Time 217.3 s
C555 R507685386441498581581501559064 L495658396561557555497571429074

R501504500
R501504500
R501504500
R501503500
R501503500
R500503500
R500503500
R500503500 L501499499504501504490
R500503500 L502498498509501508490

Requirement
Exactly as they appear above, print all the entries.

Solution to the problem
Time 217.3 s
C555 R507685386441498581581501559064 L495658396561557555497571429074

R501504500
R501504500
R501504500
R501503500
R501503500
R500503500
R500503500
R500503500 L501499499504501504490
R500503500 L502498498509501508490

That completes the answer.